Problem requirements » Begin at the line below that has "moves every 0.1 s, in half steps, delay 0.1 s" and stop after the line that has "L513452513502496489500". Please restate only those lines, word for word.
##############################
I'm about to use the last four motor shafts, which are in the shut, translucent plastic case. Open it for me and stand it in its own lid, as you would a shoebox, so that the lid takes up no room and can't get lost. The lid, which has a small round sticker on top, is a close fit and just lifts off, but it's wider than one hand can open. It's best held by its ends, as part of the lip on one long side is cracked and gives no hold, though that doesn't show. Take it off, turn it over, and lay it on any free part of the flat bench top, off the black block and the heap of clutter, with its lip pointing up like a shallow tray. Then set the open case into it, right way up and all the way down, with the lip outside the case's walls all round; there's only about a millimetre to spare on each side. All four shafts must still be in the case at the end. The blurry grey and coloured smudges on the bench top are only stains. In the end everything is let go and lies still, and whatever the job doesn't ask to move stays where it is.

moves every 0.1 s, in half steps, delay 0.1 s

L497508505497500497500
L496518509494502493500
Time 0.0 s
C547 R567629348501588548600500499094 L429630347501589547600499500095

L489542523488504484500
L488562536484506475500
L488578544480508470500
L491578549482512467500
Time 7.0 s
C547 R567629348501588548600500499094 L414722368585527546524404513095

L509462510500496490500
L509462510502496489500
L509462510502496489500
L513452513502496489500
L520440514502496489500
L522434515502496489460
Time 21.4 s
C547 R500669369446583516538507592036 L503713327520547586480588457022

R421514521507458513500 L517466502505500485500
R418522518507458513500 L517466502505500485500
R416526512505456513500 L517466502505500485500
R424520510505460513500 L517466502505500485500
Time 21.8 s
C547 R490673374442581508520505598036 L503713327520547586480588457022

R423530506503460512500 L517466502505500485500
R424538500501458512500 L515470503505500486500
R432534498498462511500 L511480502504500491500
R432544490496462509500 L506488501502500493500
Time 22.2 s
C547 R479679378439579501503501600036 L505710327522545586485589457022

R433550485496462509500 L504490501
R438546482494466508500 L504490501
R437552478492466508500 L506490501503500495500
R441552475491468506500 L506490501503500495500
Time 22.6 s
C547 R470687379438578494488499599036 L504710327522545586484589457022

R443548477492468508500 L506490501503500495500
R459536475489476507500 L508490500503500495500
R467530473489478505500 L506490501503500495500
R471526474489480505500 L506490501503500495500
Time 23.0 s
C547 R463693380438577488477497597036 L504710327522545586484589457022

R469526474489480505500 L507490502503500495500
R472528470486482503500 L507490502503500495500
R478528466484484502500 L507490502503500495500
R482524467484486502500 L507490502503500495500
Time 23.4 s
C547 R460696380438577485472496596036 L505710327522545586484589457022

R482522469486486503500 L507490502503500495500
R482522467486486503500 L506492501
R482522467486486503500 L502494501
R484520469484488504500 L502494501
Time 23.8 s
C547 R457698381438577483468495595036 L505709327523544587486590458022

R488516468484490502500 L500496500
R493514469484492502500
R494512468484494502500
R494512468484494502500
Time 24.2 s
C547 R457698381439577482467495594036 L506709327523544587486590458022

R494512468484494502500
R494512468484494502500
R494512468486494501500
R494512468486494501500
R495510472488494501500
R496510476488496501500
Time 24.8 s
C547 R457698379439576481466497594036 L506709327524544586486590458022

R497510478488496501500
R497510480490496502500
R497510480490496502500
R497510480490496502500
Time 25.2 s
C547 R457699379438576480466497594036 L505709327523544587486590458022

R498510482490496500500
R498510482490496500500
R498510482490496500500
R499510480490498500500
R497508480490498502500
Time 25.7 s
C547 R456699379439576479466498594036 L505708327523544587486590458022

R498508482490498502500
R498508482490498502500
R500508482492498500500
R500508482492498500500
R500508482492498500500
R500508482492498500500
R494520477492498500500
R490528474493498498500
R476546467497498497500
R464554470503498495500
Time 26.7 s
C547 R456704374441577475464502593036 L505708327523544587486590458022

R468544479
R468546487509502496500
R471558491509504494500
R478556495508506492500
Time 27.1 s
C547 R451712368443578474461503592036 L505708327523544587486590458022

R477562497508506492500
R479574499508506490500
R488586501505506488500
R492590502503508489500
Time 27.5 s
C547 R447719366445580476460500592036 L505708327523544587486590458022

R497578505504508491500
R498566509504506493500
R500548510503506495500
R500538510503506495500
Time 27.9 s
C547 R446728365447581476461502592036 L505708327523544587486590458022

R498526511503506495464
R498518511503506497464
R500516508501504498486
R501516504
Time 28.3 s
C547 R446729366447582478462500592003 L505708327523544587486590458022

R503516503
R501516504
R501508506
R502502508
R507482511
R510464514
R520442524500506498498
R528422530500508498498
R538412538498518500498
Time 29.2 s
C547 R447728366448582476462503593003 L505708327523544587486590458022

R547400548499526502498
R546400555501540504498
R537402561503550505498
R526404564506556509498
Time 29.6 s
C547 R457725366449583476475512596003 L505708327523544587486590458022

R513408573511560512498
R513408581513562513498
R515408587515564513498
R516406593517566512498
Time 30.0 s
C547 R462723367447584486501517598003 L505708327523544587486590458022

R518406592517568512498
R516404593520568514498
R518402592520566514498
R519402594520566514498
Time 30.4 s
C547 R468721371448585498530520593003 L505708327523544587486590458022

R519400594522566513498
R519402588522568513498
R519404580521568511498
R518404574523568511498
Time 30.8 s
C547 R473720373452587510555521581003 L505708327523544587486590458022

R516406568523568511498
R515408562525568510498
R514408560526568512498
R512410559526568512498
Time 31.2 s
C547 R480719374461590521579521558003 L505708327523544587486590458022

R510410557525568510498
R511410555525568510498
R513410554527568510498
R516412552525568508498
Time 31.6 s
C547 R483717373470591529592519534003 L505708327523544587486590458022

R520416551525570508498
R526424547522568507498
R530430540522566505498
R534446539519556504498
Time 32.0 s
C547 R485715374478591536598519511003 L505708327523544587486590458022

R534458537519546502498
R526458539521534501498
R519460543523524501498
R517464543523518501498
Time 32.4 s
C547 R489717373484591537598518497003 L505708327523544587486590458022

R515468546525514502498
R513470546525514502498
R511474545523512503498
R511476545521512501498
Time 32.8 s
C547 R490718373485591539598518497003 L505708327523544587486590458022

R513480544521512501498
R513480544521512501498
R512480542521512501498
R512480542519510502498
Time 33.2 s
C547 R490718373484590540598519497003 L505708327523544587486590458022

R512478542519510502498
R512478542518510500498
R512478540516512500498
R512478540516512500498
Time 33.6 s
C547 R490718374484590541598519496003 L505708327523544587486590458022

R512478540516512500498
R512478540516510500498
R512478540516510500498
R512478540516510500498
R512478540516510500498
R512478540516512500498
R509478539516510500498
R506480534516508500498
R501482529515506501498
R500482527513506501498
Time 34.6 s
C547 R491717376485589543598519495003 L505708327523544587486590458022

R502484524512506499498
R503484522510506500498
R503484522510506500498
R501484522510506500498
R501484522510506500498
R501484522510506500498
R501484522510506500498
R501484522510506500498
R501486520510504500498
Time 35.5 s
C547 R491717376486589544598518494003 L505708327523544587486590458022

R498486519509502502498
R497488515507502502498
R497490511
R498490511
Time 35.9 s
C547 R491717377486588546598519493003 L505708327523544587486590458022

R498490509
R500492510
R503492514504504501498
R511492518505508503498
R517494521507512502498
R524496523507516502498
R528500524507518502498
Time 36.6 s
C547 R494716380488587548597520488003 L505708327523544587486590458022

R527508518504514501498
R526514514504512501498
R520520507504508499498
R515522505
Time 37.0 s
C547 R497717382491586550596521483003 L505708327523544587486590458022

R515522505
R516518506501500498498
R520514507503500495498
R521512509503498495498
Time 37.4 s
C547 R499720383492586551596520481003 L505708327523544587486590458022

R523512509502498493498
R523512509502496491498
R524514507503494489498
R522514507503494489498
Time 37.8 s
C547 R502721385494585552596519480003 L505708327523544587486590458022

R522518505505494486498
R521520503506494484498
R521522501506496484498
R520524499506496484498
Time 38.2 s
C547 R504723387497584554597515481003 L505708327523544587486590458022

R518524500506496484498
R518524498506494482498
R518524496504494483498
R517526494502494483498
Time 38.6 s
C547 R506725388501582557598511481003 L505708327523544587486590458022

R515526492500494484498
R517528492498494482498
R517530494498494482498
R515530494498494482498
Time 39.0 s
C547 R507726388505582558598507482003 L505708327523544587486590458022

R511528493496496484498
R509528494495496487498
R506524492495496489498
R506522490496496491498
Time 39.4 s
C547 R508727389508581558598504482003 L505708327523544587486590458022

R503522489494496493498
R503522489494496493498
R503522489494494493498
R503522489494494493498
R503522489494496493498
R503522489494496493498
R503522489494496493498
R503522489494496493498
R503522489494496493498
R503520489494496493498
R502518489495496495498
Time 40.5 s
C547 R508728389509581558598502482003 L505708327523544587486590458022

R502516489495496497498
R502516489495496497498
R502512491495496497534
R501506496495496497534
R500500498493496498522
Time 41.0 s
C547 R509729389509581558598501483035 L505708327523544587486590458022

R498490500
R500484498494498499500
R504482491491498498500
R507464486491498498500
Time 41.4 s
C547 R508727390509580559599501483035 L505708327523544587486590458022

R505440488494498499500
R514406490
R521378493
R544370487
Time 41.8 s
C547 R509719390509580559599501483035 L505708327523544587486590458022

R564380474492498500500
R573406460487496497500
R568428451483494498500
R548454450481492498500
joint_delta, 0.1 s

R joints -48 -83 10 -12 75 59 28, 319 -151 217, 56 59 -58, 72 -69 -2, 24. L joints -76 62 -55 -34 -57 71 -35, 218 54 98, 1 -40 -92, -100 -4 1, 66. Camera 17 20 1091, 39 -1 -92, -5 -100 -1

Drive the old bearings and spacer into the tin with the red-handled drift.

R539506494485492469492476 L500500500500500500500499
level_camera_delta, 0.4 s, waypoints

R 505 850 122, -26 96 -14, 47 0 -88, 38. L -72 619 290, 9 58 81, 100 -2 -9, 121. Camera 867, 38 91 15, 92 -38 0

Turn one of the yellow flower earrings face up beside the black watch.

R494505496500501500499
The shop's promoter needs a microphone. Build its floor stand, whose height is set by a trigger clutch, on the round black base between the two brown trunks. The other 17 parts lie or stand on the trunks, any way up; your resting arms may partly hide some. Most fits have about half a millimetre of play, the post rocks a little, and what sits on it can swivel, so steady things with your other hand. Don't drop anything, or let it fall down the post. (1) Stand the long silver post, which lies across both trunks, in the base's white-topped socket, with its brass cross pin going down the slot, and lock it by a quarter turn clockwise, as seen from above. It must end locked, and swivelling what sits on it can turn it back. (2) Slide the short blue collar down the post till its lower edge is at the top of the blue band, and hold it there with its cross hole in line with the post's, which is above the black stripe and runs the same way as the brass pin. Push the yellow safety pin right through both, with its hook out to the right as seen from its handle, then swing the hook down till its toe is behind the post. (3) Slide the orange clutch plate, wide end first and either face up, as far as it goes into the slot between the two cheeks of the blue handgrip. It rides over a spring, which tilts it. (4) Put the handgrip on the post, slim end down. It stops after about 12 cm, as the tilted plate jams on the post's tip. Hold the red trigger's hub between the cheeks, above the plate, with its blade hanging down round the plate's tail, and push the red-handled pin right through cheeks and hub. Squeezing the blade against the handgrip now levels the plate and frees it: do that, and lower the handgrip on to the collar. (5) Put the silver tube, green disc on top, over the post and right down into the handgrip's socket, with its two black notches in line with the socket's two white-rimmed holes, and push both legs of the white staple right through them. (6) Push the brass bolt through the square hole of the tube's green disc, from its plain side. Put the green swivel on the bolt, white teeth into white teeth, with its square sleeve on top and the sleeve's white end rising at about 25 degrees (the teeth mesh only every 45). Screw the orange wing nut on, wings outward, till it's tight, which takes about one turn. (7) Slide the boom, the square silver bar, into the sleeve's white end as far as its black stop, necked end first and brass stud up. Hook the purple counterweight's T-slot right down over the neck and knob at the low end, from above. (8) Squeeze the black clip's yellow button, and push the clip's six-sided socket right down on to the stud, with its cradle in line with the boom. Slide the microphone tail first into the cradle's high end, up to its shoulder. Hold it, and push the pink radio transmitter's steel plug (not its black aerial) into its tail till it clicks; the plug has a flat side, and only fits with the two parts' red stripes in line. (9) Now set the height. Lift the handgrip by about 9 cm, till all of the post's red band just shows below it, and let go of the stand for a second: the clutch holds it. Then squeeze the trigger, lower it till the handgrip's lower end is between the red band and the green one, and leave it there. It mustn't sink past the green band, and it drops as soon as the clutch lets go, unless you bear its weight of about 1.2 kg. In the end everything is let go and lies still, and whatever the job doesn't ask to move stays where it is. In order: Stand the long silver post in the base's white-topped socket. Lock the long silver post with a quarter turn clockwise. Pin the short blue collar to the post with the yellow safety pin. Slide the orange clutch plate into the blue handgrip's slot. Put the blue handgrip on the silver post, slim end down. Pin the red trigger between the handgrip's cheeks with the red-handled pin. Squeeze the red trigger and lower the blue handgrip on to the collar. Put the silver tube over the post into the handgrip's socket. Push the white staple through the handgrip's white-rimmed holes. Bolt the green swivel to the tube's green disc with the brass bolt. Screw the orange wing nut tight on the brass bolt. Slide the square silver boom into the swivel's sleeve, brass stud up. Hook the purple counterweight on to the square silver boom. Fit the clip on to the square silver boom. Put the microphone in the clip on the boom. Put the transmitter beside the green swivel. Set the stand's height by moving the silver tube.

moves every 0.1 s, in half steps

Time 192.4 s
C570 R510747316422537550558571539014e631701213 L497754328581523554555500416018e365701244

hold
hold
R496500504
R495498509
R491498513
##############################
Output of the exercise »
moves every 0.1 s, in half steps, delay 0.1 s

L497508505497500497500
L496518509494502493500
Time 0.0 s
C547 R567629348501588548600500499094 L429630347501589547600499500095

L489542523488504484500
L488562536484506475500
L488578544480508470500
L491578549482512467500
Time 7.0 s
C547 R567629348501588548600500499094 L414722368585527546524404513095

L509462510500496490500
L509462510502496489500
L509462510502496489500
L513452513502496489500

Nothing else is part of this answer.